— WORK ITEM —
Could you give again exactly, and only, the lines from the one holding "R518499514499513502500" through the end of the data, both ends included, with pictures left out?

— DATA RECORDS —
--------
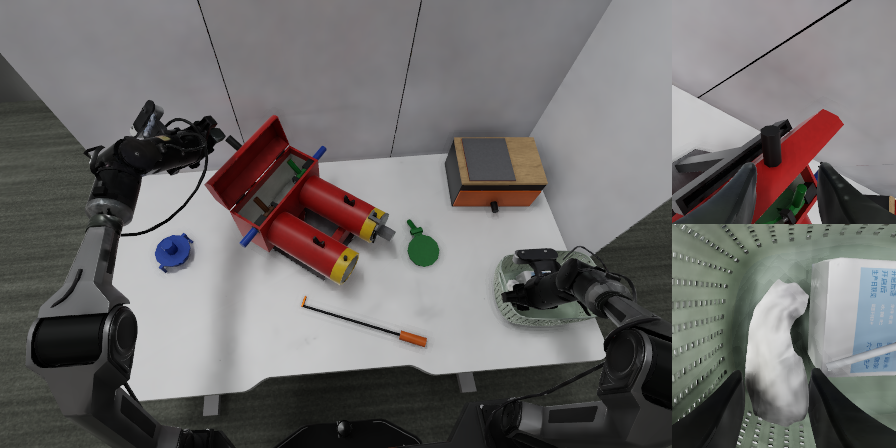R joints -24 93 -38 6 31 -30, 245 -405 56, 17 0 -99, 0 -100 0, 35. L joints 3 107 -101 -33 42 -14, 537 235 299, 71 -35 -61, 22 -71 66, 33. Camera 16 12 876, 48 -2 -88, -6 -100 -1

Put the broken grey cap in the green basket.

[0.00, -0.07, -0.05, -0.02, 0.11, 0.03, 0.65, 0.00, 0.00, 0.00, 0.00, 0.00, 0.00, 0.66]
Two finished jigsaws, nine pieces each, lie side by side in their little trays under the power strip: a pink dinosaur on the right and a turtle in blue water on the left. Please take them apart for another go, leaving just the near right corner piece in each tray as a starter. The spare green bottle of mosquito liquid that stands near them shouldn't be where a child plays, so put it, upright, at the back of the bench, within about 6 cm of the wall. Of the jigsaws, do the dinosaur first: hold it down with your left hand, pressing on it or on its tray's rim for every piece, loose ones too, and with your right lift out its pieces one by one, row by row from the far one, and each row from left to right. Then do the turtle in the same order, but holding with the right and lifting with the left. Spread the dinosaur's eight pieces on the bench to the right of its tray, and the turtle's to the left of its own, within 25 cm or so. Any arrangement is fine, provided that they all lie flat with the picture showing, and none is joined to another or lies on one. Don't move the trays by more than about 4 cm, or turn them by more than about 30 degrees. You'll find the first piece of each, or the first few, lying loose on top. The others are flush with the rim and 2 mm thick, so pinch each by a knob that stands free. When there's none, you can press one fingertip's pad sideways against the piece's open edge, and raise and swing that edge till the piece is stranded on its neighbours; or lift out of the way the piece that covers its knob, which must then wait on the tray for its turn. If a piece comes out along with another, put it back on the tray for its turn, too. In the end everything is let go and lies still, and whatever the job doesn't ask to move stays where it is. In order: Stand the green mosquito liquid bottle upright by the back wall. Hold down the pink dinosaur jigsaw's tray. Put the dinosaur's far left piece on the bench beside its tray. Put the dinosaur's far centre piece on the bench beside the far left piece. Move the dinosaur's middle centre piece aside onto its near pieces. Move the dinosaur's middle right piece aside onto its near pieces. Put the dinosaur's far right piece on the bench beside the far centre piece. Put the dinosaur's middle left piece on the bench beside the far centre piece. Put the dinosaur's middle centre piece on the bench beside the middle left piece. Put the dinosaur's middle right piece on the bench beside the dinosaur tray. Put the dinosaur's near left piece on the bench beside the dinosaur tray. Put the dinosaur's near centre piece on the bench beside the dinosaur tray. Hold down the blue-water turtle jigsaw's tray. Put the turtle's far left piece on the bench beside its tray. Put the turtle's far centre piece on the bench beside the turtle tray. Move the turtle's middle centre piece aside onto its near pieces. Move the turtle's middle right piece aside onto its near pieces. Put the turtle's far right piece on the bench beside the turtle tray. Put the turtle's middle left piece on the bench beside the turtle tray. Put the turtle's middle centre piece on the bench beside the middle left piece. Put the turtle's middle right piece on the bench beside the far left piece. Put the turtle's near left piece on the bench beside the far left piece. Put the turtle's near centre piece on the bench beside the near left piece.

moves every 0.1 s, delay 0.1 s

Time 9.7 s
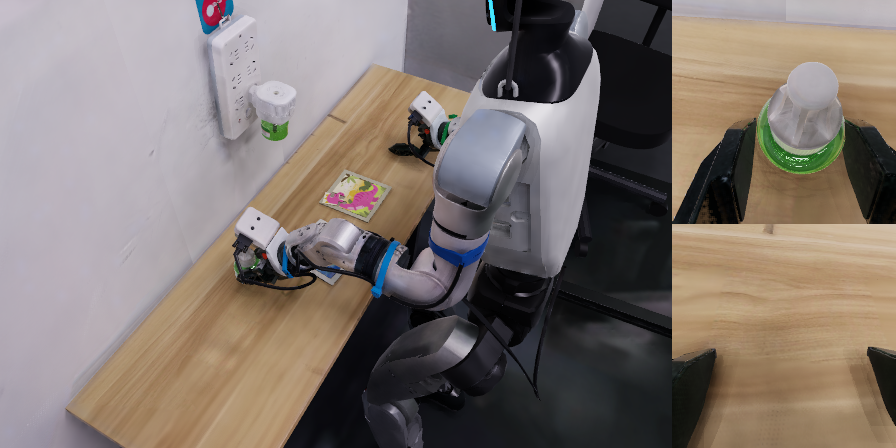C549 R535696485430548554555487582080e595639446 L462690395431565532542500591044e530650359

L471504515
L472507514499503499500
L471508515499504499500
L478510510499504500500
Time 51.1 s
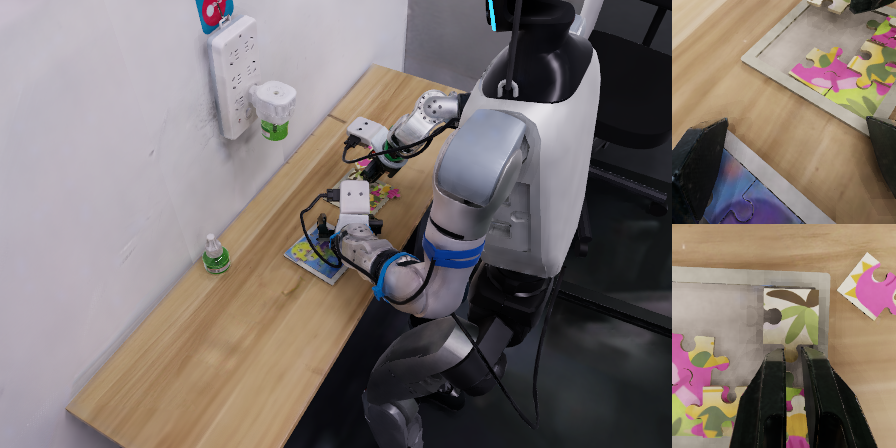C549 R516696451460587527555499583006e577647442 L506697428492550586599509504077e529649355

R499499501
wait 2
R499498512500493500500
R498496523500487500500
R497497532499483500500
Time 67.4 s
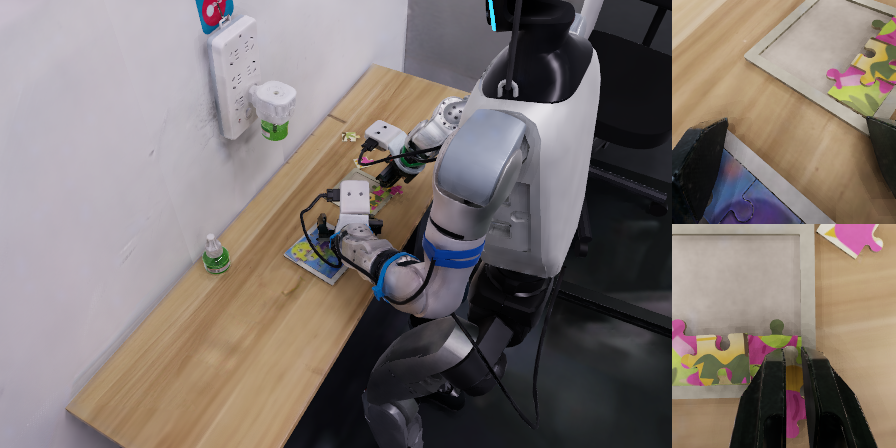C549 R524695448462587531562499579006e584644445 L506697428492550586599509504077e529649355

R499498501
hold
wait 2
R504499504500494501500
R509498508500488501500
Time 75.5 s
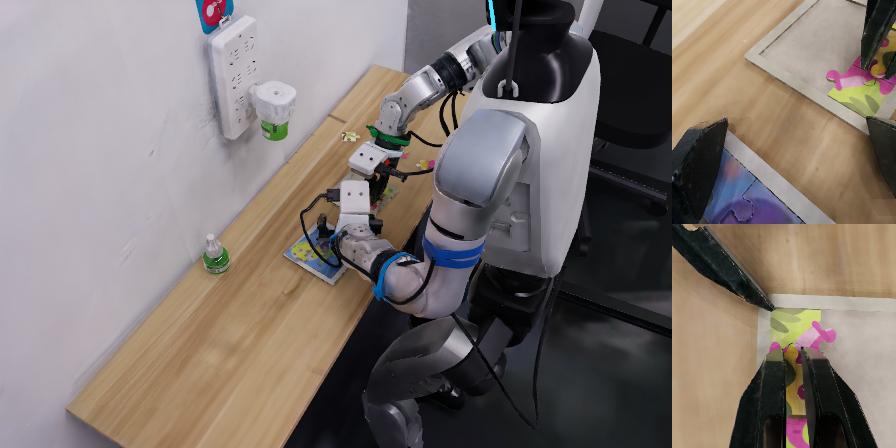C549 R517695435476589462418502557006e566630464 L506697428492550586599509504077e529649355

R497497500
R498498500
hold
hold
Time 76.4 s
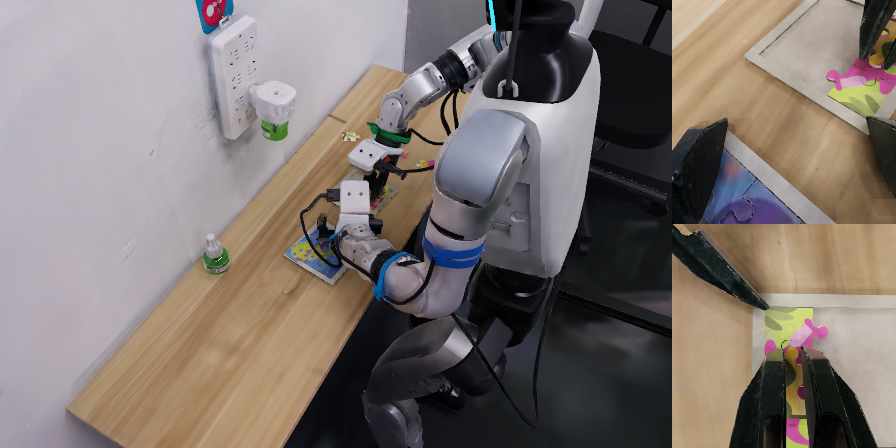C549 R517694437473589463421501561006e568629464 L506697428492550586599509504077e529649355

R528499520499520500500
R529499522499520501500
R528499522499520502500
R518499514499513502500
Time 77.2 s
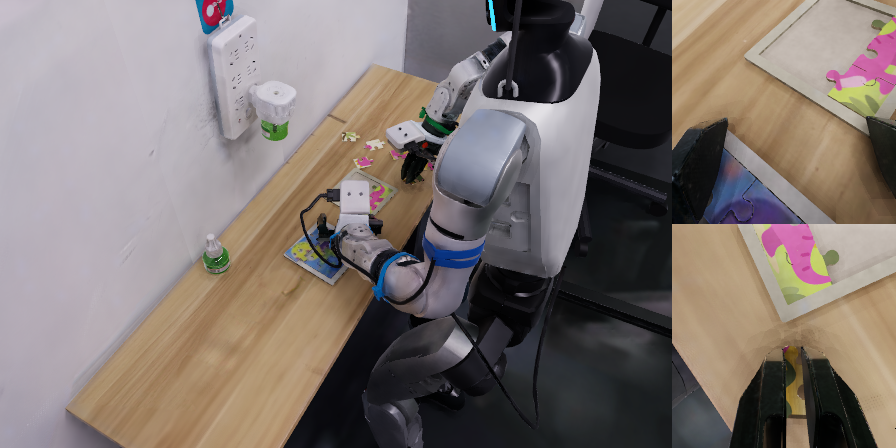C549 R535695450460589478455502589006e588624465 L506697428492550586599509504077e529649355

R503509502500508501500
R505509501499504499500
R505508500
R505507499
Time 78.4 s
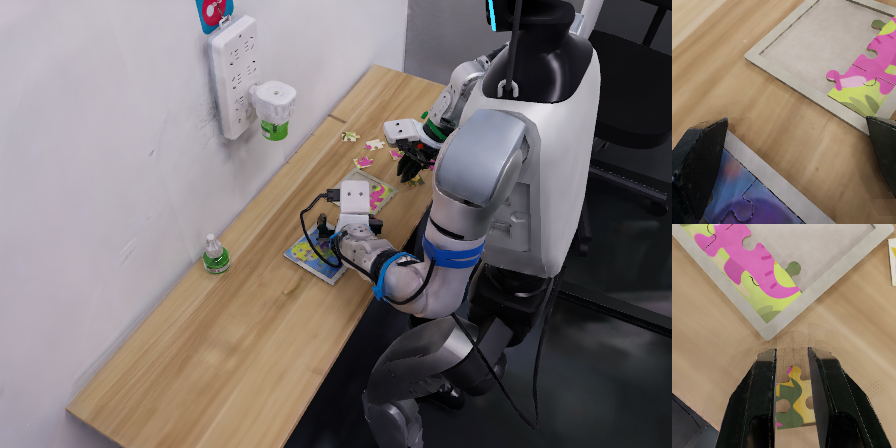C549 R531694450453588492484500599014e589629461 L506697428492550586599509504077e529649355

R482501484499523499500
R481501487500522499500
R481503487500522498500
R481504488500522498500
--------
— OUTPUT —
R518499514499513502500
Time 77.2 s
C549 R535695450460589478455502589006e588624465 L506697428492550586599509504077e529649355

R503509502500508501500
R505509501499504499500
R505508500
R505507499
Time 78.4 s
C549 R531694450453588492484500599014e589629461 L506697428492550586599509504077e529649355

R482501484499523499500
R481501487500522499500
R481503487500522498500
R481504488500522498500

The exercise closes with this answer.